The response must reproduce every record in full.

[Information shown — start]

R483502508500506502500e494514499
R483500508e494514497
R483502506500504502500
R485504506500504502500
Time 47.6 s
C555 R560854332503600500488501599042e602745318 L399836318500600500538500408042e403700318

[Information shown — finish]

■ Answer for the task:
R483502508500506502500e494514499
R483500508e494514497
R483502506500504502500
R485504506500504502500
Time 47.6 s
C555 R560854332503600500488501599042e602745318 L399836318500600500538500408042e403700318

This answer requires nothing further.